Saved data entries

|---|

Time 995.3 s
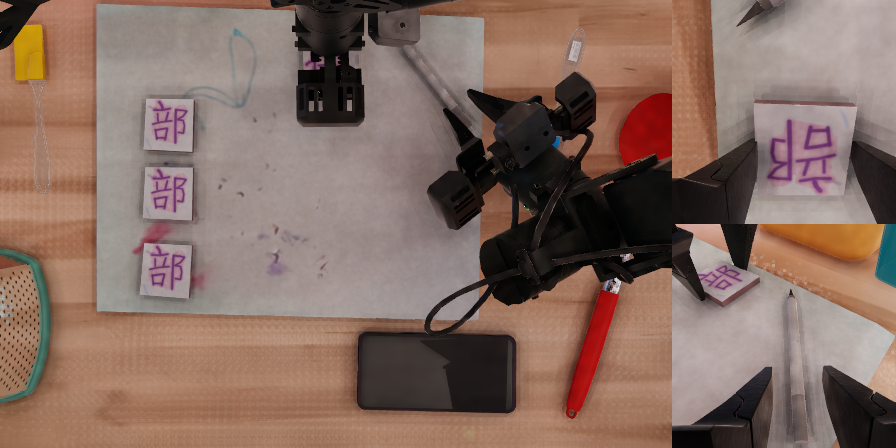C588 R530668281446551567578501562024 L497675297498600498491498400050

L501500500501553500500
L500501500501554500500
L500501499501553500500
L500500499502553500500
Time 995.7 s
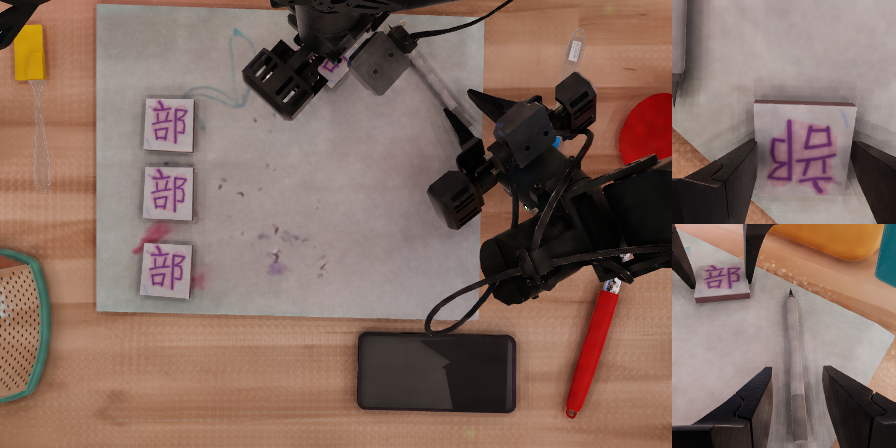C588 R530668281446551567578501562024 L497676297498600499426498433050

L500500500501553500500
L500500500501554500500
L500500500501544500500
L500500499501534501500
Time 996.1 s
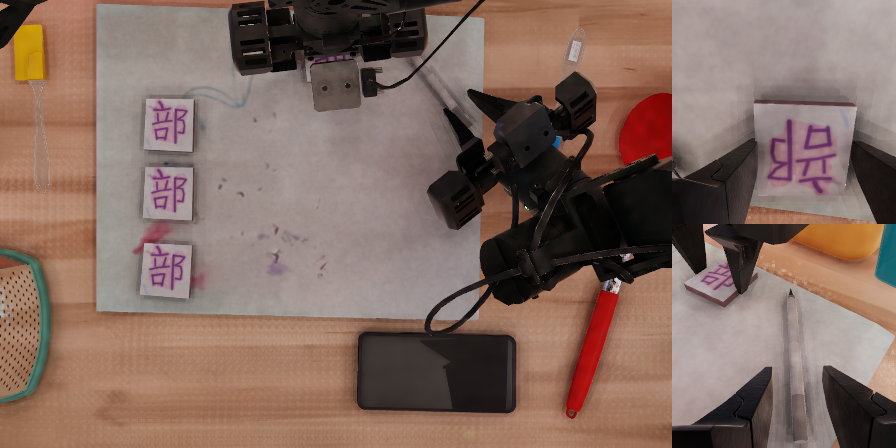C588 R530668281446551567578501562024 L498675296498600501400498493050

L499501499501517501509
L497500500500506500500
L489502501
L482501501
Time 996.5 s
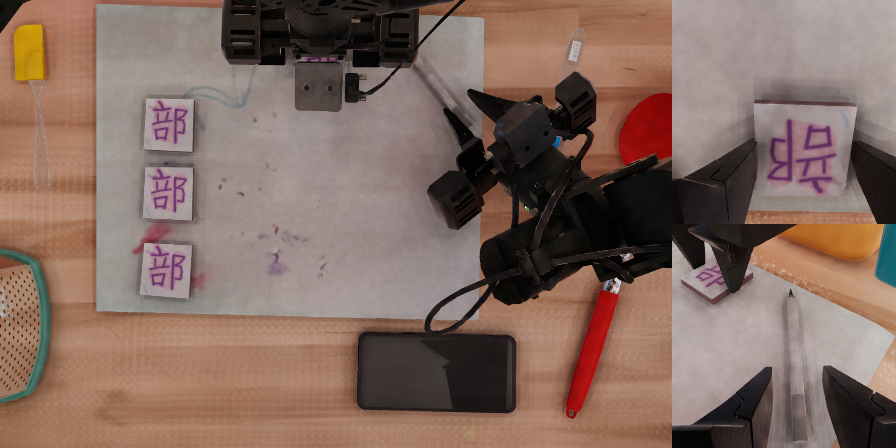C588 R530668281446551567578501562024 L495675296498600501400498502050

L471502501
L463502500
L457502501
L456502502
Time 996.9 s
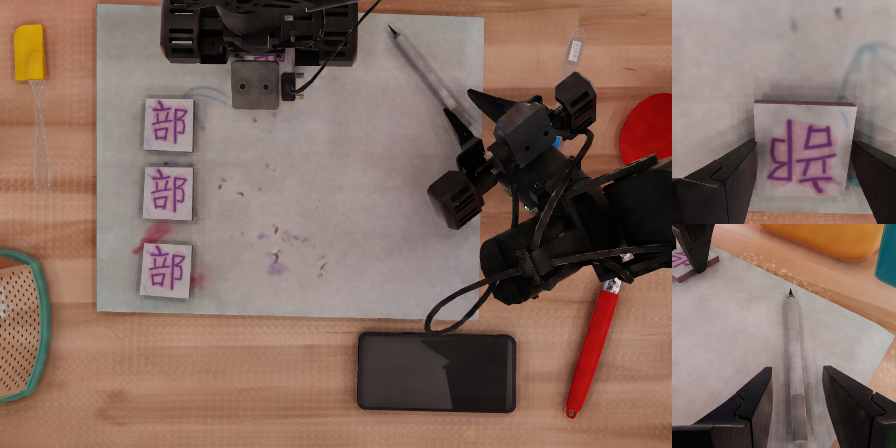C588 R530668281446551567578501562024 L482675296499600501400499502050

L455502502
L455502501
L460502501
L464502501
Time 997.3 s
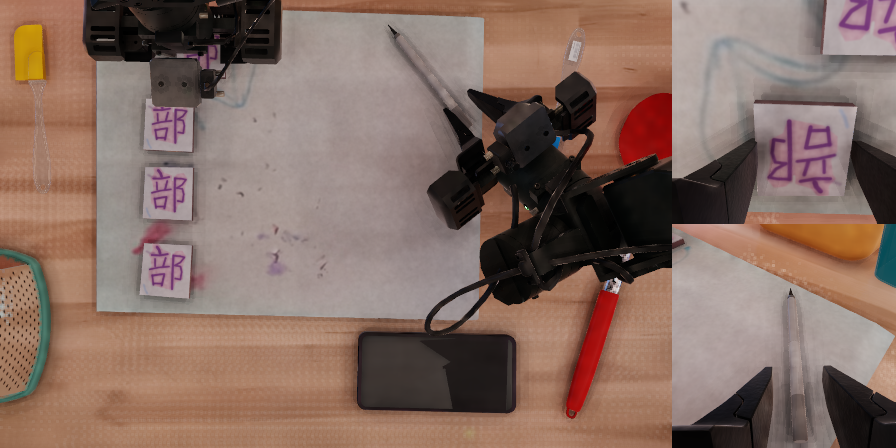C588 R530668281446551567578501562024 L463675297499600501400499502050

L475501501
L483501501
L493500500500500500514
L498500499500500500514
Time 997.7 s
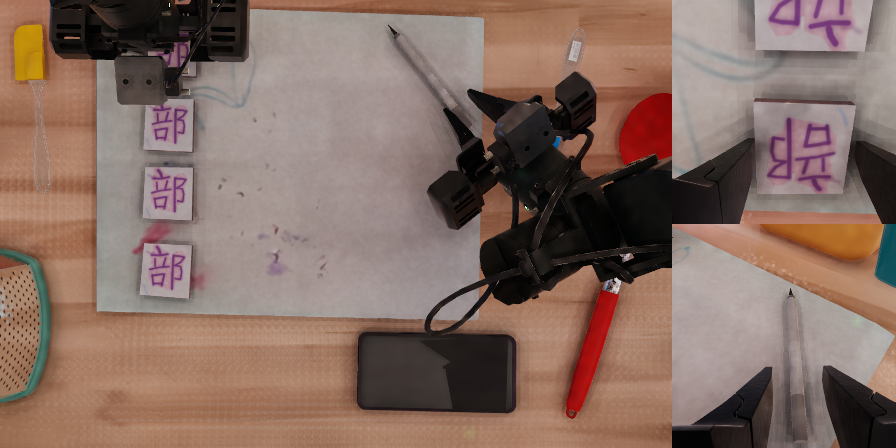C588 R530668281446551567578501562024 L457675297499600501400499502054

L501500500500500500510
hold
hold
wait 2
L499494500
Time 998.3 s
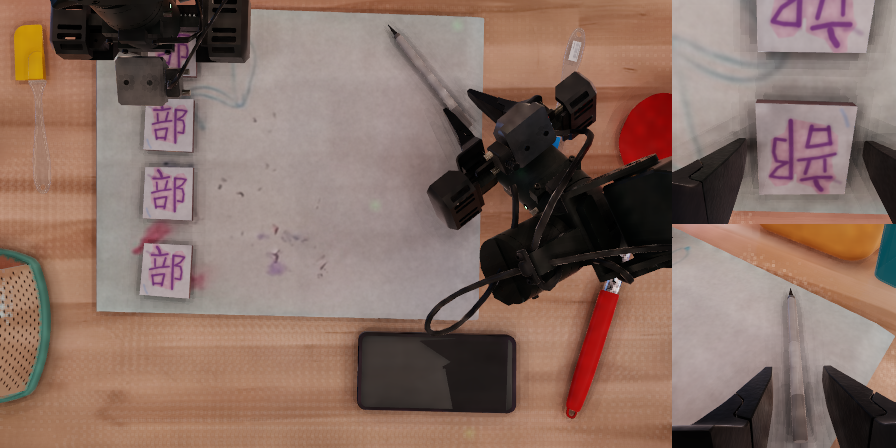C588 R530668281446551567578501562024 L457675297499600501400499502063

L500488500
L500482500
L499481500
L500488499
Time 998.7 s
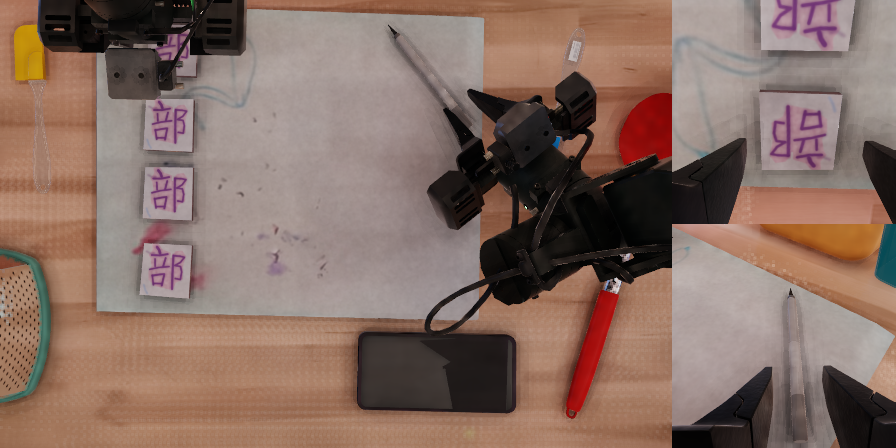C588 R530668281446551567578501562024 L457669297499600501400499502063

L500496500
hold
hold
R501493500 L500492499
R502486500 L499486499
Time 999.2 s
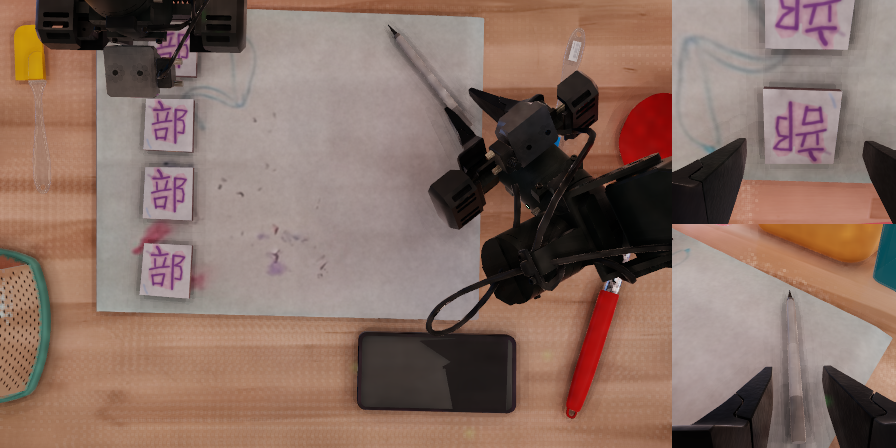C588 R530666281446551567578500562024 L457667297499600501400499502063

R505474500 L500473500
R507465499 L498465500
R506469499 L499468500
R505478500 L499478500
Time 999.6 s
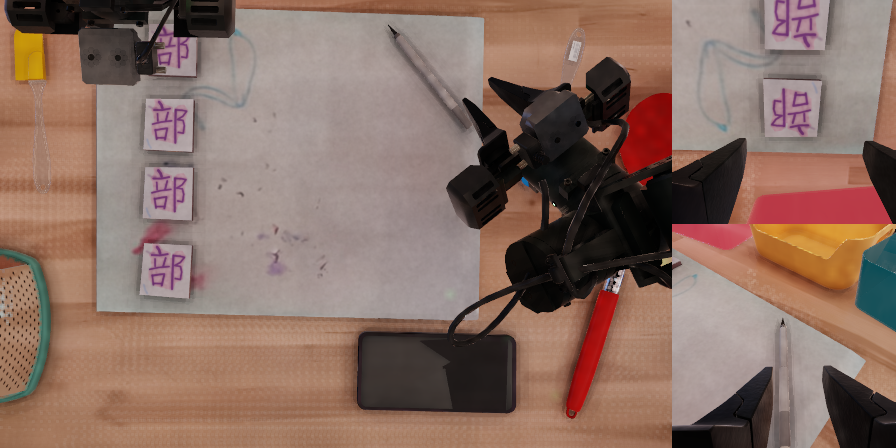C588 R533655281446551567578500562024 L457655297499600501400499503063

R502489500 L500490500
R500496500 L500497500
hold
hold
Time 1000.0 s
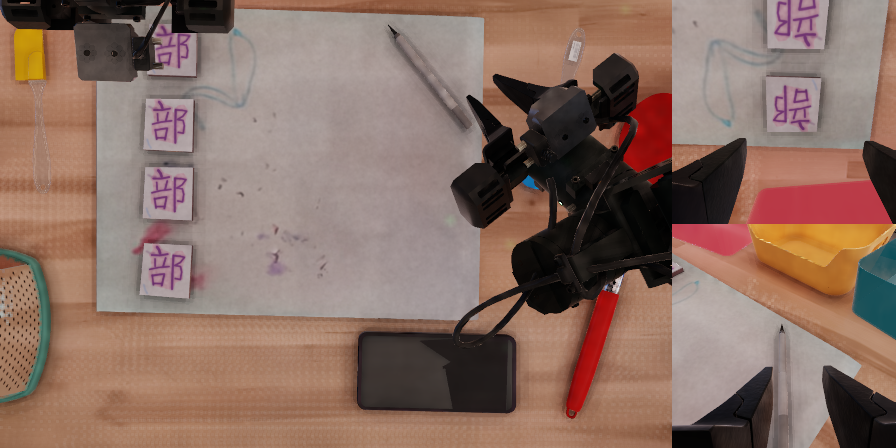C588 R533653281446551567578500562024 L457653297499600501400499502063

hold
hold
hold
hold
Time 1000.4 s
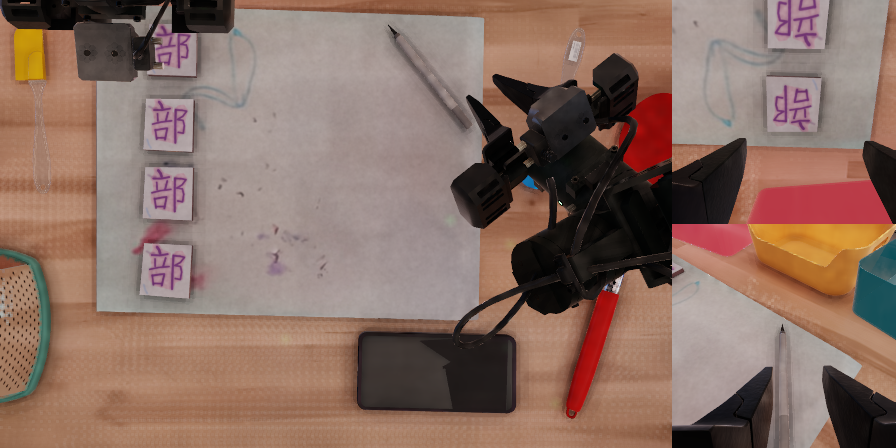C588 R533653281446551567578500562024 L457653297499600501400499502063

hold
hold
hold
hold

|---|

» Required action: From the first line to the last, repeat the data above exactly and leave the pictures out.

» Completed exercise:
Time 995.3 s
C588 R530668281446551567578501562024 L497675297498600498491498400050

L501500500501553500500
L500501500501554500500
L500501499501553500500
L500500499502553500500
Time 995.7 s
C588 R530668281446551567578501562024 L497676297498600499426498433050

L500500500501553500500
L500500500501554500500
L500500500501544500500
L500500499501534501500
Time 996.1 s
C588 R530668281446551567578501562024 L498675296498600501400498493050

L499501499501517501509
L497500500500506500500
L489502501
L482501501
Time 996.5 s
C588 R530668281446551567578501562024 L495675296498600501400498502050

L471502501
L463502500
L457502501
L456502502
Time 996.9 s
C588 R530668281446551567578501562024 L482675296499600501400499502050

L455502502
L455502501
L460502501
L464502501
Time 997.3 s
C588 R530668281446551567578501562024 L463675297499600501400499502050

L475501501
L483501501
L493500500500500500514
L498500499500500500514
Time 997.7 s
C588 R530668281446551567578501562024 L457675297499600501400499502054

L501500500500500500510
hold
hold
wait 2
L499494500
Time 998.3 s
C588 R530668281446551567578501562024 L457675297499600501400499502063

L500488500
L500482500
L499481500
L500488499
Time 998.7 s
C588 R530668281446551567578501562024 L457669297499600501400499502063

L500496500
hold
hold
R501493500 L500492499
R502486500 L499486499
Time 999.2 s
C588 R530666281446551567578500562024 L457667297499600501400499502063

R505474500 L500473500
R507465499 L498465500
R506469499 L499468500
R505478500 L499478500
Time 999.6 s
C588 R533655281446551567578500562024 L457655297499600501400499503063

R502489500 L500490500
R500496500 L500497500
hold
hold
Time 1000.0 s
C588 R533653281446551567578500562024 L457653297499600501400499502063

hold
hold
hold
hold
Time 1000.4 s
C588 R533653281446551567578500562024 L457653297499600501400499502063

hold
hold
hold
hold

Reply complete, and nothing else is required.